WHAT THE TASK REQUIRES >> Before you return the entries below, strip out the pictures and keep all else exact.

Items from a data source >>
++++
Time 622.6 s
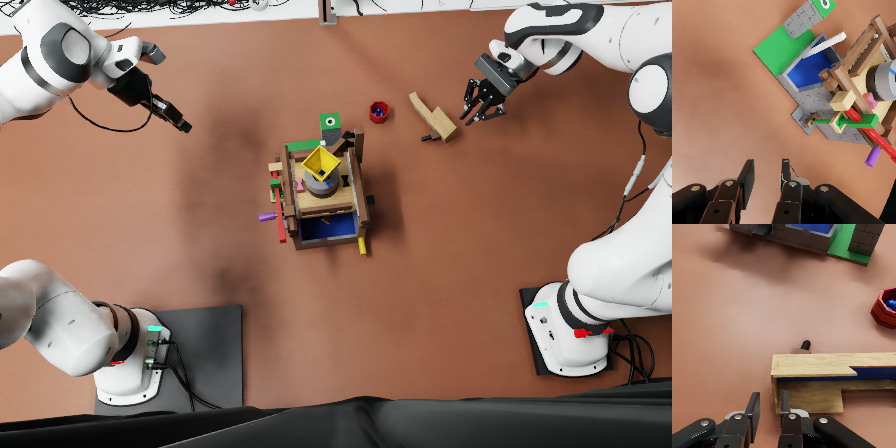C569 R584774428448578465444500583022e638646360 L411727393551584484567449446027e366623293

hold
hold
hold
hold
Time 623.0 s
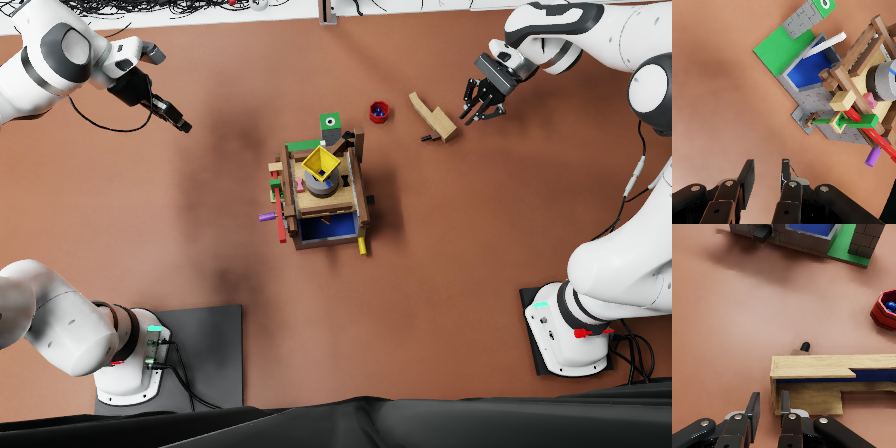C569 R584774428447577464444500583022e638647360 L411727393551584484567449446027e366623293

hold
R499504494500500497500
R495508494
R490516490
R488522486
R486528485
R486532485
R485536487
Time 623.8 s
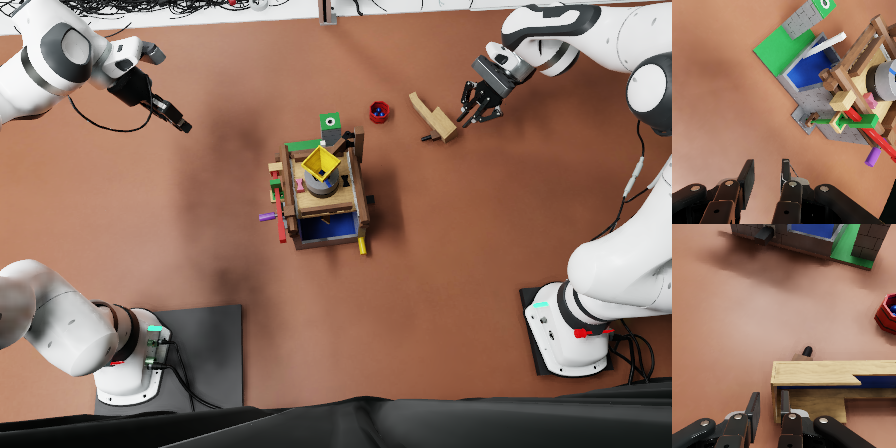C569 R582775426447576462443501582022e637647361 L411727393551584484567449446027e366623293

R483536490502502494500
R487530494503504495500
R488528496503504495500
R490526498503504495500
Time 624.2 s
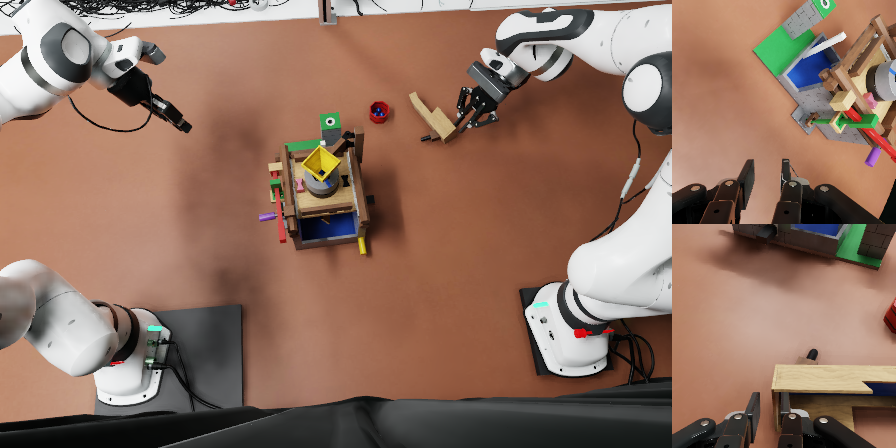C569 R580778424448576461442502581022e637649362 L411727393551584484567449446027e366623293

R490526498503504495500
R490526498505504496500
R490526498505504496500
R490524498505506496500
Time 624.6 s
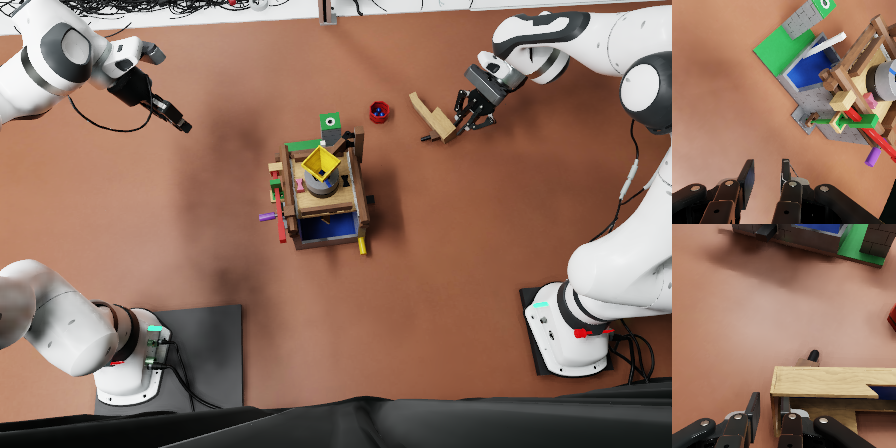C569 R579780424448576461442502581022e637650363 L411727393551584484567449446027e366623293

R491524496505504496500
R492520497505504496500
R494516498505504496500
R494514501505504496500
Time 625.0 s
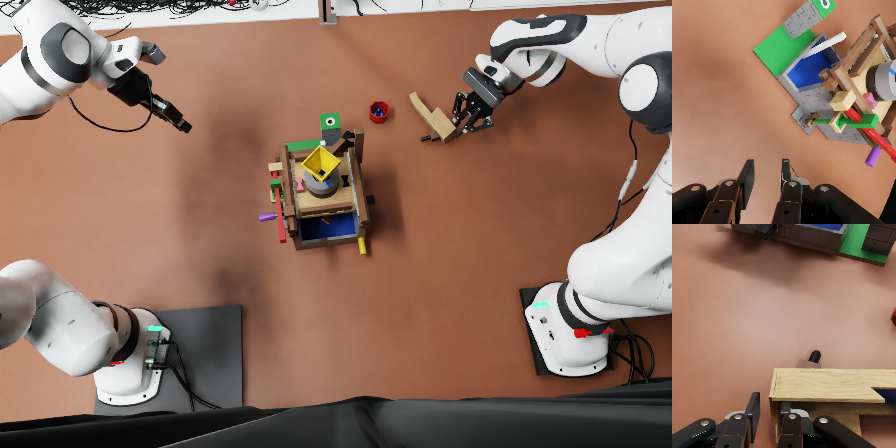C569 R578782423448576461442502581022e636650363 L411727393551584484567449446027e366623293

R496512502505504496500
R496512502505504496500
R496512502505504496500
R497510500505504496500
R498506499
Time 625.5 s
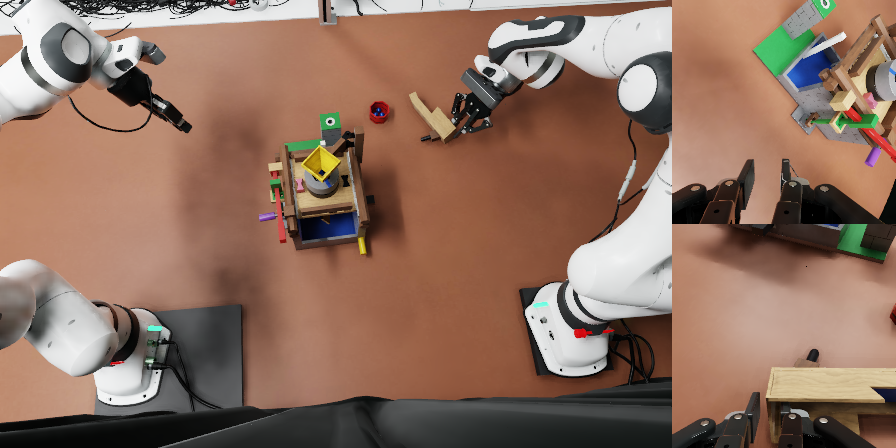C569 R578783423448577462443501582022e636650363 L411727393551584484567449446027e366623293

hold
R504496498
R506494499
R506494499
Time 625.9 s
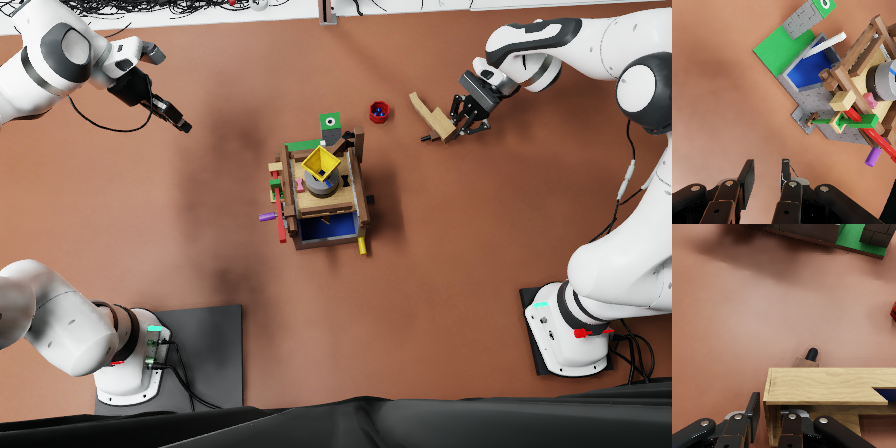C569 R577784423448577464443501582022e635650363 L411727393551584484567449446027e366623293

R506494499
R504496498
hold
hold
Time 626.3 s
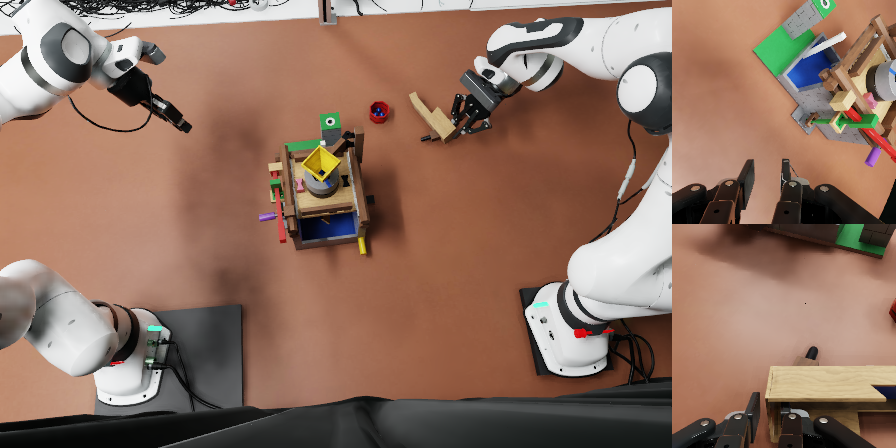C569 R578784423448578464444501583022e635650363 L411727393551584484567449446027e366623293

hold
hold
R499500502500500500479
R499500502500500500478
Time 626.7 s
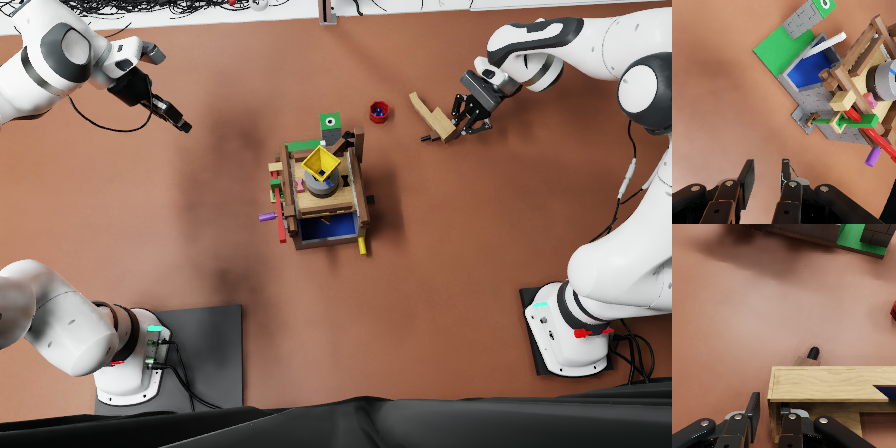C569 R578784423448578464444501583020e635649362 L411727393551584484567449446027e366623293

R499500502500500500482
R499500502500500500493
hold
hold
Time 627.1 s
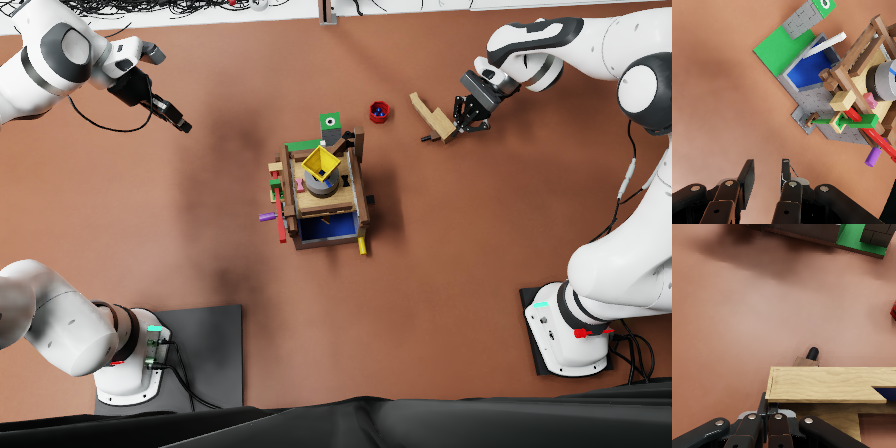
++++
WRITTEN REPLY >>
Time 622.6 s
C569 R584774428448578465444500583022e638646360 L411727393551584484567449446027e366623293

hold
hold
hold
hold
Time 623.0 s
C569 R584774428447577464444500583022e638647360 L411727393551584484567449446027e366623293

hold
R499504494500500497500
R495508494
R490516490
R488522486
R486528485
R486532485
R485536487
Time 623.8 s
C569 R582775426447576462443501582022e637647361 L411727393551584484567449446027e366623293

R483536490502502494500
R487530494503504495500
R488528496503504495500
R490526498503504495500
Time 624.2 s
C569 R580778424448576461442502581022e637649362 L411727393551584484567449446027e366623293

R490526498503504495500
R490526498505504496500
R490526498505504496500
R490524498505506496500
Time 624.6 s
C569 R579780424448576461442502581022e637650363 L411727393551584484567449446027e366623293

R491524496505504496500
R492520497505504496500
R494516498505504496500
R494514501505504496500
Time 625.0 s
C569 R578782423448576461442502581022e636650363 L411727393551584484567449446027e366623293

R496512502505504496500
R496512502505504496500
R496512502505504496500
R497510500505504496500
R498506499
Time 625.5 s
C569 R578783423448577462443501582022e636650363 L411727393551584484567449446027e366623293

hold
R504496498
R506494499
R506494499
Time 625.9 s
C569 R577784423448577464443501582022e635650363 L411727393551584484567449446027e366623293

R506494499
R504496498
hold
hold
Time 626.3 s
C569 R578784423448578464444501583022e635650363 L411727393551584484567449446027e366623293

hold
hold
R499500502500500500479
R499500502500500500478
Time 626.7 s
C569 R578784423448578464444501583020e635649362 L411727393551584484567449446027e366623293

R499500502500500500482
R499500502500500500493
hold
hold
Time 627.1 s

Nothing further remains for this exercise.